Matthew Stewart was appointed by incoming Governor Katie Hobbs in late December. Stewart resigned from the department in 2020 because of the extreme racial disparity among children in Arizona’s foster care system, and deep concerns about how the department treated Black families. Stewart will be the department’s first Black director.
“We are building an inclusive government that reflects the diversity of our great state,” Hobbs tweeted. “Beyond proud to be making history with Matthew Stewart.” Hobbs, a Democrat, also has a background in social work, focused on domestic violence.
Stewart will replace Michael Faust, who was appointed in 2019 by Republican former Gov. Doug Ducey. There are roughly 13,000 children and young adults in foster care in the state, and Stewart will oversee a staff of approximately 2,800.

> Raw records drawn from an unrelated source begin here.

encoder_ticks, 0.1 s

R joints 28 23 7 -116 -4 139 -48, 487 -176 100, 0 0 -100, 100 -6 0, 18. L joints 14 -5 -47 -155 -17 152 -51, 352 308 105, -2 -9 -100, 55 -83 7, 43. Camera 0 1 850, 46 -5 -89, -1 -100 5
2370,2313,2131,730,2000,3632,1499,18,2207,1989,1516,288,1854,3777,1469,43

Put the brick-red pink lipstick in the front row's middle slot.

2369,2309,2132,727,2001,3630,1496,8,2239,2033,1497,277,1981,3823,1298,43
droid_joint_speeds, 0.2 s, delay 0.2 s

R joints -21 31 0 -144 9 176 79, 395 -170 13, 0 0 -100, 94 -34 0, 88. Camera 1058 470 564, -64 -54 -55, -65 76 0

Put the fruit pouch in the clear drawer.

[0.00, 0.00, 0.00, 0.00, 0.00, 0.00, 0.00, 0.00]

Stewart spent 10 years working in Arizona’s child welfare department, originally joining in 2009 as a caseworker and eventually growing into a management role. After leaving the agency in 2020, he launched Our Brother, Our Sister, a nonprofit focused on facilitating family reunification and preventing removals into foster care.
In a recent interview with NBC News, Stewart said he was driven to do this work after realizing the stark racial disparity among families investigated by Arizona’s child welfare officials — a systemic problem he did not feel he could sufficiently address within the system. In Maricopa County, the largest county in Arizona, Black children have a 63% chance of seeing their parents investigated for abuse or neglect, according to a 2021 study from the National Academy of Sciences.

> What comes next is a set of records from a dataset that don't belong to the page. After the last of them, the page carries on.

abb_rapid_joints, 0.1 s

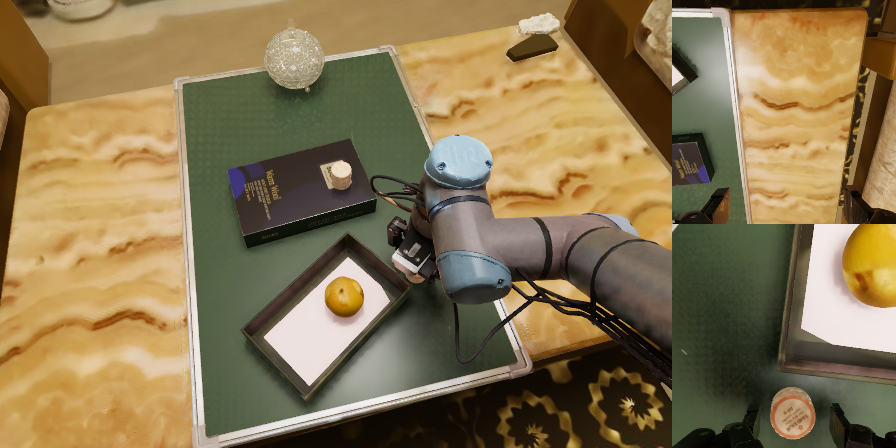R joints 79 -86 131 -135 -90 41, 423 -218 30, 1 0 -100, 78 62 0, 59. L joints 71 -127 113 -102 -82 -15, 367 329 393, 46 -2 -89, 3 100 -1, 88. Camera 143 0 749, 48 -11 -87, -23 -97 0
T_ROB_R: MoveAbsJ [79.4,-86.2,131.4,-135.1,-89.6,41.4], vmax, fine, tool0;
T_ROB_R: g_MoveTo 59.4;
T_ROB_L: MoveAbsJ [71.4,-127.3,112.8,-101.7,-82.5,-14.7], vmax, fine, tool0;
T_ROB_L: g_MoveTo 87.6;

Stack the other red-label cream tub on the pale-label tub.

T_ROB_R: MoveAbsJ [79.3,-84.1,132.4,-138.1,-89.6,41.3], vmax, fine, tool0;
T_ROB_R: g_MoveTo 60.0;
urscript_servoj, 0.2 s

Stewart says he is “on a mission” to “change the culture of how we respond to community needs and support families,” per his bio on the Our Brother, Our Sister website. Advocating on behalf of Black families was a priority while working for the agency, too, when he helped launch the African American Disparity Committee.
“We have a culture that says Black families need to be watched,” Stewart told NBC News. “And if we don’t agree with the things that are going on with them, we are the saviors of these children and are charged with punishing their parents.”